Hazel will present and discuss with Cengiz how ‘human factors’ is being turned into published design codes and tangible, practical techniques for design engineers to apply.
Cockpit human factors requirements are now in the design codes for both fixed wing and (since last month) rotary wing aircraft. Hazel has been centrally involved in development of the cockpit design codes and is now working on methods to demonstrate compliance, as she is applying them in an aircraft design project herself.
Hazel is also helping to launch new design techniques to reduce risk from errors in aircraft maintenance. Through the international safety organisation HeliOffshore, a design approach has progressed through workshops and trials to an internationally agreed Standardised Approach known as Human Hazard Analysis (HHA), involving Airbus Helicopters, Leonardo, Sikorsky, Bell and HeliOne, as well as several Operators. Training has been delivered to introduce the method, with the first full courses having been delivered this month. These include why maintenance human factors is important, what design techniques are available, how they will benefit frontline teams and how HHA complements the normal design process.

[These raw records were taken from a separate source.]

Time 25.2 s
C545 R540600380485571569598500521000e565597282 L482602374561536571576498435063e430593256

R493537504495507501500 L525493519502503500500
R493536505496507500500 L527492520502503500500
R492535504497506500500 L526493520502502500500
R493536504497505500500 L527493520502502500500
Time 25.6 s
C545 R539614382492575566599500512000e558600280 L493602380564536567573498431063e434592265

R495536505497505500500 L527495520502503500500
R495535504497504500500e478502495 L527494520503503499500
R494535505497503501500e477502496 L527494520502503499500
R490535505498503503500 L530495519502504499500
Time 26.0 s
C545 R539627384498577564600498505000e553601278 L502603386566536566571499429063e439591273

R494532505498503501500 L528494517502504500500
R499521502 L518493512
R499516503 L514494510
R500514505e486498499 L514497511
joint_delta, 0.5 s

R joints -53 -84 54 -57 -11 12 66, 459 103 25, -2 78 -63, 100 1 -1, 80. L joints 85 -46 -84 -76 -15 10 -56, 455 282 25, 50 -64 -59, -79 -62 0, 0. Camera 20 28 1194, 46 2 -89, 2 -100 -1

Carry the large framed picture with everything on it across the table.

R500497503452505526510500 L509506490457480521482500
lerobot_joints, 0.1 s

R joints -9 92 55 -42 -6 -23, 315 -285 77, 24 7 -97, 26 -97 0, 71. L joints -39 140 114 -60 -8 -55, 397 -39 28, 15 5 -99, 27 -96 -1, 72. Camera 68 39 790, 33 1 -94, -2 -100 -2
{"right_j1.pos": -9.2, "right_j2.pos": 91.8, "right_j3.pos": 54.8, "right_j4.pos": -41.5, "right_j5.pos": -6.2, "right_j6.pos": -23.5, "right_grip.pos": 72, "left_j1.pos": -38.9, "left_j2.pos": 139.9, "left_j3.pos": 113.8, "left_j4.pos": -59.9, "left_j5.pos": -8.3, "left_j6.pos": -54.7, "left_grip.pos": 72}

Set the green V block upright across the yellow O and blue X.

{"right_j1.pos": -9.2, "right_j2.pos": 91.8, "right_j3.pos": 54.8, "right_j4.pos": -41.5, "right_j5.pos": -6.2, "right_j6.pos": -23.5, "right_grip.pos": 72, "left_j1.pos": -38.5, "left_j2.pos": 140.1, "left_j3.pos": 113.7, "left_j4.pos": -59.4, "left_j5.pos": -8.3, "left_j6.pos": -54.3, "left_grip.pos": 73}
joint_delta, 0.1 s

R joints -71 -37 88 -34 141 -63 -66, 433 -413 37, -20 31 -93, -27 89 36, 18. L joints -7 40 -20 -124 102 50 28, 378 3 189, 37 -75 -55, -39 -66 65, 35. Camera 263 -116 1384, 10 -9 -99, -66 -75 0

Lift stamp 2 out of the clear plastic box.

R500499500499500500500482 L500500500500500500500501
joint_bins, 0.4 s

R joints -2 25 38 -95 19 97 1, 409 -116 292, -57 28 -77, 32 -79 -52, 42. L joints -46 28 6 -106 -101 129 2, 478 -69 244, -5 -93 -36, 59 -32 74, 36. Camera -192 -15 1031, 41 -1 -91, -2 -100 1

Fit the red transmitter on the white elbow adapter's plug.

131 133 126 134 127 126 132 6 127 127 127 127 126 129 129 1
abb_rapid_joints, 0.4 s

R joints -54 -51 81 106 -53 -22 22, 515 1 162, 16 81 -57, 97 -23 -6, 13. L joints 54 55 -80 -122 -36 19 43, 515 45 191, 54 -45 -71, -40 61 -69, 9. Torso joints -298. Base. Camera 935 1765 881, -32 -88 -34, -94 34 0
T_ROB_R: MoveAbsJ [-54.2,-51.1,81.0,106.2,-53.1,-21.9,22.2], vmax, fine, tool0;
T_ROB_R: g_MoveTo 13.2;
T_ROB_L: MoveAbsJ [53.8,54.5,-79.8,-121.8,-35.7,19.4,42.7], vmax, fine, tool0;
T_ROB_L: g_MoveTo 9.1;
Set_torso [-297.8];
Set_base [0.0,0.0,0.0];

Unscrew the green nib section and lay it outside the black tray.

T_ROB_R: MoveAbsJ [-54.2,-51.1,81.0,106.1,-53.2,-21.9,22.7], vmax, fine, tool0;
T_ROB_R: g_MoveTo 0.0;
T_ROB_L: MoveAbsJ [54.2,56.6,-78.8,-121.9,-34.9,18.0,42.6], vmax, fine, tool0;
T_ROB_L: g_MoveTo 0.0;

HHA invites our industry to form a positive, proactive habit of learning from everyday practice. It provides a methodology to identify and assess the risk to critical human tasks in the design and maintenance of aircraft. HHA enhances frontline safety by closing the gap between the manufacturer design engineers and the operator maintainers to enhance error tolerant design and critical task processes. It also provides engineers with the tools and knowledge they need to consider human factors during the design process in a way that is systematic, documented and bounded.